The president also said that he respected the beliefs of others and the right of religious institutions to act in accordance with their own doctrines but he said that he believed that in the eyes of the law all Americans should ne treated equally and no federal law should invalidate same sex marriages in a state that enacted it.
Reverend Clarence James, a Black minister based in Chicago said he definitely believes the president’s move is going to hurt him among African-American voters, many of whom oppose same sex marriage.
“Many of us oppose this in every form and may decide to vote against the president because of this,” James said. “From a medical and psychological point of view homosexuality is a mental illness; for male homosexuals anal sex is medically dangerous. The president is coming at this as a civil rights issue but there is no correlation even though the homosexual community is trying to make it one. The Civil Rights Movement was about freedom and equal rights, this is a moral issue. For the president and other elected officials it’s easier to go along with popular opinion rather than to do what’s right.”
But some members of the African-American clergy have a different point of view regarding this issue. They believe the African-American community should find ways to address same sex relationships and that there can be reconciliation between sex and spirituality.

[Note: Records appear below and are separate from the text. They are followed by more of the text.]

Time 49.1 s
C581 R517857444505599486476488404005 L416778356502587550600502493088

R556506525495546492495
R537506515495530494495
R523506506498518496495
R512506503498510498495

“If every gay person in our church just left or those who have an orientation or preference or an inclination, or a fantasy, if everyone left, we wouldn’t have — we wouldn’t have a church,” said Bishop Carlton Pearson who heads Chicago’s New Dimensions Ministries in a published report. “Homophobia is hardly unique to the African-American community. It’s a social malady that’s due largely to the influence of fear based-theologies, particularly fundamentalist Christianity, Islam and Judaism, all of which grow out of the Abrahamic tradition. The African-American church has traditionally used a kind of ‘don’t ask don’t tell’ approach toward homosexuality.”

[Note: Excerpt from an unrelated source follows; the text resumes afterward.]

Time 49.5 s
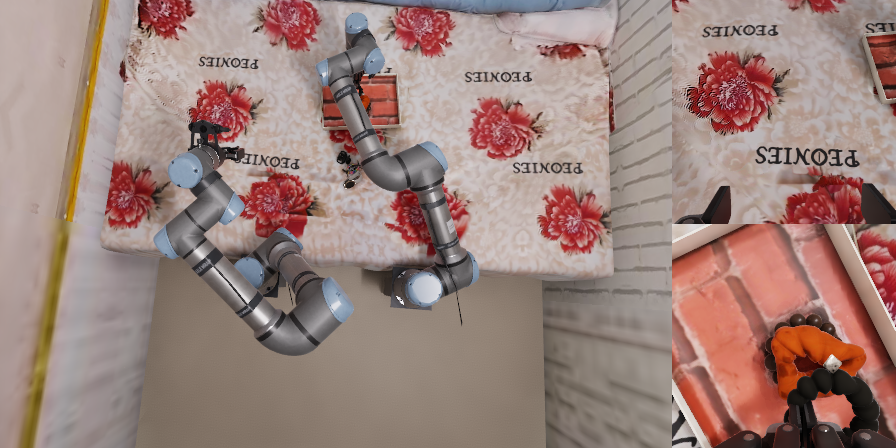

Dr. Janice Hollis who heads Progressive Believer’s said the African-American community should look at the president’s record not just on this issue but on others and determine if the quality of their lives has improved.
“I think it’s an insult for the president to intellectualize on morality as if the Church doesn’t already have a mandate from God on this,” she said. “This is a political move and even though he may not see it, he’s only a fleeting moment in history; God has always been there. I think the president is promoting a way of life that deters people away from the Word of God.”
Reverend Bill Owens, a minister with the Church of God in Christ (COGIC) and who is based in Memphis, Tennessee, said there’s no doubt that the president’s endorsement of same sex marriage is going to hurt him among Black voters.
“Absolutely it will and especially among the Black churches where the conviction against same sex marriage is so strong,” Owens said. “I think many Black Christians feel somewhat betrayed by the president on this — this is something that Black churches have always stood firmly against.”